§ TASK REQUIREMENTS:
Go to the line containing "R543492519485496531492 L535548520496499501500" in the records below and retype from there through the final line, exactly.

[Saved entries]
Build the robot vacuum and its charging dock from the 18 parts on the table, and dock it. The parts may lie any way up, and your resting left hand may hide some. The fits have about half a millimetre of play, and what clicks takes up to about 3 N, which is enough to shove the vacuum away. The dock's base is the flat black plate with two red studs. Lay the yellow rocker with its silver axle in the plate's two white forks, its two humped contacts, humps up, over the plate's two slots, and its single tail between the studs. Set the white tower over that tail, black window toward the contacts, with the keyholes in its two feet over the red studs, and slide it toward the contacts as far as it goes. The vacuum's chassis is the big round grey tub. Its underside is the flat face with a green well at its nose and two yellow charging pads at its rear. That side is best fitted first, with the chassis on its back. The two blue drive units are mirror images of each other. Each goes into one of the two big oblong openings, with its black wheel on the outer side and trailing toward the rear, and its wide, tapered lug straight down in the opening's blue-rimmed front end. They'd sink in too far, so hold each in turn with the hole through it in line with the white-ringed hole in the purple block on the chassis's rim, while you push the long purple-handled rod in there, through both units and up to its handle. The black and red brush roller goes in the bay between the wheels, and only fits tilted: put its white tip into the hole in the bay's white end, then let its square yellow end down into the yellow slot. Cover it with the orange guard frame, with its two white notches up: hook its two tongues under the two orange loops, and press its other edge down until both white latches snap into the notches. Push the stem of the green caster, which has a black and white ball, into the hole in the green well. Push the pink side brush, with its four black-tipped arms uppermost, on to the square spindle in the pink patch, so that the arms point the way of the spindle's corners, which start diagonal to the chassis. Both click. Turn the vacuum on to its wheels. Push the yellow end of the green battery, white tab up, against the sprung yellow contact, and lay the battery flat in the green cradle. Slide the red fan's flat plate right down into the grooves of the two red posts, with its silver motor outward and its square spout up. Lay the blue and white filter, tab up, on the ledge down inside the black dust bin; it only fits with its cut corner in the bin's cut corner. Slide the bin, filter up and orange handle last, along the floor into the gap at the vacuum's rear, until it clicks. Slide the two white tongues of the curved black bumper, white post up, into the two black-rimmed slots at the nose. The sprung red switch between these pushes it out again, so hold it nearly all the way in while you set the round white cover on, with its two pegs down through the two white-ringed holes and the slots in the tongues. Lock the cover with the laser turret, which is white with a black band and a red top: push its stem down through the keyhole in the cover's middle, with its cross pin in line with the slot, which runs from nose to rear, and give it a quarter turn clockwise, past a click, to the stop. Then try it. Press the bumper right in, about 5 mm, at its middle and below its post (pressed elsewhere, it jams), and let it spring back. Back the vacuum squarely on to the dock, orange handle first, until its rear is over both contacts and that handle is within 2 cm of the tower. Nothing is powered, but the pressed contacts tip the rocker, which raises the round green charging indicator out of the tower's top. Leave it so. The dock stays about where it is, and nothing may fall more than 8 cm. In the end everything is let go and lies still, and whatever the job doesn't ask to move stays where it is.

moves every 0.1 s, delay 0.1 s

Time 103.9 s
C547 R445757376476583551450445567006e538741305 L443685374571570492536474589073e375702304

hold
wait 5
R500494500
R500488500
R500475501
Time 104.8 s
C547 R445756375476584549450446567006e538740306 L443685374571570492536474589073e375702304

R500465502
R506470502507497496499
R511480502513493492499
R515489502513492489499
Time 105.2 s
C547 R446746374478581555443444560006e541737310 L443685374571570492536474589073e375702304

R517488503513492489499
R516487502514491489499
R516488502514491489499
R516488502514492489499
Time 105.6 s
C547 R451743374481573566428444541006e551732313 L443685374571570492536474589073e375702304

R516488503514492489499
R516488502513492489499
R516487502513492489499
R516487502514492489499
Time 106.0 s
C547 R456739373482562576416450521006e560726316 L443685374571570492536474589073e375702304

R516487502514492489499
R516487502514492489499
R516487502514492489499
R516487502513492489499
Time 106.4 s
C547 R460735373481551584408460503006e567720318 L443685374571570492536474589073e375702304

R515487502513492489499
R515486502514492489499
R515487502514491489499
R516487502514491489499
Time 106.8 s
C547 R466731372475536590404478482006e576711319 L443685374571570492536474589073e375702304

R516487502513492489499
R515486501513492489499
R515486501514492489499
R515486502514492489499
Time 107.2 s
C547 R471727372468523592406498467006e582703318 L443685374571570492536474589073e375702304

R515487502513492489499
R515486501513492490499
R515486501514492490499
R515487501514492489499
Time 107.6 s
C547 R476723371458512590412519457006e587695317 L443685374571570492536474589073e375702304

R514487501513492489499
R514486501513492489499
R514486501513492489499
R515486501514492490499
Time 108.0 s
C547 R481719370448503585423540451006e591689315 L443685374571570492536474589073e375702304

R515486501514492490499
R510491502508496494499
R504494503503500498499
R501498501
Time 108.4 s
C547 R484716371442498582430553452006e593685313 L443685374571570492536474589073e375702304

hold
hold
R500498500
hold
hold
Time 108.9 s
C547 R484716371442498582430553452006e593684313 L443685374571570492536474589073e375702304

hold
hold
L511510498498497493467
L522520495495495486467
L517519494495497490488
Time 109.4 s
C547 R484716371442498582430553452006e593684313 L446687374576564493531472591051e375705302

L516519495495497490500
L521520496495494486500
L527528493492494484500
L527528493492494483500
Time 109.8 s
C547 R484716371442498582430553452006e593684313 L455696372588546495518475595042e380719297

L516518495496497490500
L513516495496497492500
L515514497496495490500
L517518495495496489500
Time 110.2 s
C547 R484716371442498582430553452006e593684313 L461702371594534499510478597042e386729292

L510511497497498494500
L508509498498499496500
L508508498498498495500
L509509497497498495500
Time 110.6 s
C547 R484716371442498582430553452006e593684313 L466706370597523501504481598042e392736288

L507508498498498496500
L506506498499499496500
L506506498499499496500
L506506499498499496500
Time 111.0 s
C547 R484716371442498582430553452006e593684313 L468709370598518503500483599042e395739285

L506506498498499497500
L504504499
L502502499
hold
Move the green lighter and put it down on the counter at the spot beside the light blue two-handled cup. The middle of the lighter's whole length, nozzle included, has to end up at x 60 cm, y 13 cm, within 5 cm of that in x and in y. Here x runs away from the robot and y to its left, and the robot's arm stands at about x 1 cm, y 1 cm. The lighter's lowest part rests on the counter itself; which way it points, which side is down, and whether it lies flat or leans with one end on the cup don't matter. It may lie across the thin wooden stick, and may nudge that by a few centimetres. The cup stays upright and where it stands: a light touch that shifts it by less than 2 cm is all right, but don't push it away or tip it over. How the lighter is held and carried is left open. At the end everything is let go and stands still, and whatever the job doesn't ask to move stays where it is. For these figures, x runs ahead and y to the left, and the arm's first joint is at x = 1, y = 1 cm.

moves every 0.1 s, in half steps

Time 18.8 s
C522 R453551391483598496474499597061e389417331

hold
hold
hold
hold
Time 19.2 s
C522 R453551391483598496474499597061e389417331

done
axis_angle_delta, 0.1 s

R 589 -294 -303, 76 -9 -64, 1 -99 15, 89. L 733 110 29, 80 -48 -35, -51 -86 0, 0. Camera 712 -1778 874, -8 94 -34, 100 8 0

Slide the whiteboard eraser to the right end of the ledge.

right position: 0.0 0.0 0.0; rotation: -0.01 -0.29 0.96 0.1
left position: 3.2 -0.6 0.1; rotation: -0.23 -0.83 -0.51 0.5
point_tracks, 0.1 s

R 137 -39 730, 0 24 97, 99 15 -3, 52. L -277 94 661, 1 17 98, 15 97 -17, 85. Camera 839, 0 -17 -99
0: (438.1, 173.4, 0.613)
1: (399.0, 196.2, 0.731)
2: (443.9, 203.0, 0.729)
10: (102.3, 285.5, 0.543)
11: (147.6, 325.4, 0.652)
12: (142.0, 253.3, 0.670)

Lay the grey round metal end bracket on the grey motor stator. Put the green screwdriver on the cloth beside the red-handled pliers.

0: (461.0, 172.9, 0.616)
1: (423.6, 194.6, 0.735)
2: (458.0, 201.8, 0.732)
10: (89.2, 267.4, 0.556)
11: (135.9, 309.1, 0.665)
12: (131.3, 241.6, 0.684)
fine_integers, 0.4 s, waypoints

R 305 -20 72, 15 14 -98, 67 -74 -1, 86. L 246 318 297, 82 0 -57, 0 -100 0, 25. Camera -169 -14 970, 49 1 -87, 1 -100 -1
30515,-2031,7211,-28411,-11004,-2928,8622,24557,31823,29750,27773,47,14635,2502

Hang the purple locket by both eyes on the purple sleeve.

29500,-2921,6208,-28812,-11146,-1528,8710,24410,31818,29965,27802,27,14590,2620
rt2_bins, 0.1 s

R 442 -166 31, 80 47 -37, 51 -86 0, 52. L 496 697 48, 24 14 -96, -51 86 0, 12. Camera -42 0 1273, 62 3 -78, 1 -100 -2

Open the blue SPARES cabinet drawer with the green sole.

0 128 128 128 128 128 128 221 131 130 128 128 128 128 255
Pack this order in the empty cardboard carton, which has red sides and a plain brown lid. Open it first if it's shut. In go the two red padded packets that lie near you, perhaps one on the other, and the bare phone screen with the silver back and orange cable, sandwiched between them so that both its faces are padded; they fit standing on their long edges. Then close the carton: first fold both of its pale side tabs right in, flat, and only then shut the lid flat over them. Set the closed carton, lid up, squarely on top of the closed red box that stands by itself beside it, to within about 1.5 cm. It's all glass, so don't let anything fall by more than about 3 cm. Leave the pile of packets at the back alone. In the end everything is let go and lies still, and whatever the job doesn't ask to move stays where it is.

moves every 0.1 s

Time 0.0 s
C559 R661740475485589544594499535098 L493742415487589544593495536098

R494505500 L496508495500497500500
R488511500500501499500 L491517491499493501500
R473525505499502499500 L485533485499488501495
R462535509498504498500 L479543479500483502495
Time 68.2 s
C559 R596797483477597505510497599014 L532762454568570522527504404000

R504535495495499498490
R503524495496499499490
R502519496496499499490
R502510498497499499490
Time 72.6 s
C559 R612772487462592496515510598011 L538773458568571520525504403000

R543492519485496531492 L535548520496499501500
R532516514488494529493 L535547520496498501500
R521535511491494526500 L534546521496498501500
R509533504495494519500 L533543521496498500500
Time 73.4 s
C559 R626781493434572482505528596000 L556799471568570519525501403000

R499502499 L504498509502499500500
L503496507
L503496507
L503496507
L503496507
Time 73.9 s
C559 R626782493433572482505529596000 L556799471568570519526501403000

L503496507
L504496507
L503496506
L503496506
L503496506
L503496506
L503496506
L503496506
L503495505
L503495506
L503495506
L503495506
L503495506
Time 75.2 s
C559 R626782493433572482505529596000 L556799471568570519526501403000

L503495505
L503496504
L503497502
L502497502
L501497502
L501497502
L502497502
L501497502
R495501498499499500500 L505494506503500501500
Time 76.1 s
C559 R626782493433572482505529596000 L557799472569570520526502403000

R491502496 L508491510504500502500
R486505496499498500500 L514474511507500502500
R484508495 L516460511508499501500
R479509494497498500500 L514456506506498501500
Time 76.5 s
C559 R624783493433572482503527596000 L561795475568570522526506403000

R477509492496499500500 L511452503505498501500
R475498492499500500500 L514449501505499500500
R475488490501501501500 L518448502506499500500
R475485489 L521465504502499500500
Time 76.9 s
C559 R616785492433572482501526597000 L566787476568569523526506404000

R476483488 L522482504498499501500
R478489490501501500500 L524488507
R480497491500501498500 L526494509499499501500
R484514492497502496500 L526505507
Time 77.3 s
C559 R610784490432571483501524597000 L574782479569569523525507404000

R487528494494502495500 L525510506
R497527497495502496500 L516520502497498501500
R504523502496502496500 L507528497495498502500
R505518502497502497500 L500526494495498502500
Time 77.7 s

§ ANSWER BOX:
R543492519485496531492 L535548520496499501500
R532516514488494529493 L535547520496498501500
R521535511491494526500 L534546521496498501500
R509533504495494519500 L533543521496498500500
Time 73.4 s
C559 R626781493434572482505528596000 L556799471568570519525501403000

R499502499 L504498509502499500500
L503496507
L503496507
L503496507
L503496507
Time 73.9 s
C559 R626782493433572482505529596000 L556799471568570519526501403000

L503496507
L504496507
L503496506
L503496506
L503496506
L503496506
L503496506
L503496506
L503495505
L503495506
L503495506
L503495506
L503495506
Time 75.2 s
C559 R626782493433572482505529596000 L556799471568570519526501403000

L503495505
L503496504
L503497502
L502497502
L501497502
L501497502
L502497502
L501497502
R495501498499499500500 L505494506503500501500
Time 76.1 s
C559 R626782493433572482505529596000 L557799472569570520526502403000

R491502496 L508491510504500502500
R486505496499498500500 L514474511507500502500
R484508495 L516460511508499501500
R479509494497498500500 L514456506506498501500
Time 76.5 s
C559 R624783493433572482503527596000 L561795475568570522526506403000

R477509492496499500500 L511452503505498501500
R475498492499500500500 L514449501505499500500
R475488490501501501500 L518448502506499500500
R475485489 L521465504502499500500
Time 76.9 s
C559 R616785492433572482501526597000 L566787476568569523526506404000

R476483488 L522482504498499501500
R478489490501501500500 L524488507
R480497491500501498500 L526494509499499501500
R484514492497502496500 L526505507
Time 77.3 s
C559 R610784490432571483501524597000 L574782479569569523525507404000

R487528494494502495500 L525510506
R497527497495502496500 L516520502497498501500
R504523502496502496500 L507528497495498502500
R505518502497502497500 L500526494495498502500
Time 77.7 s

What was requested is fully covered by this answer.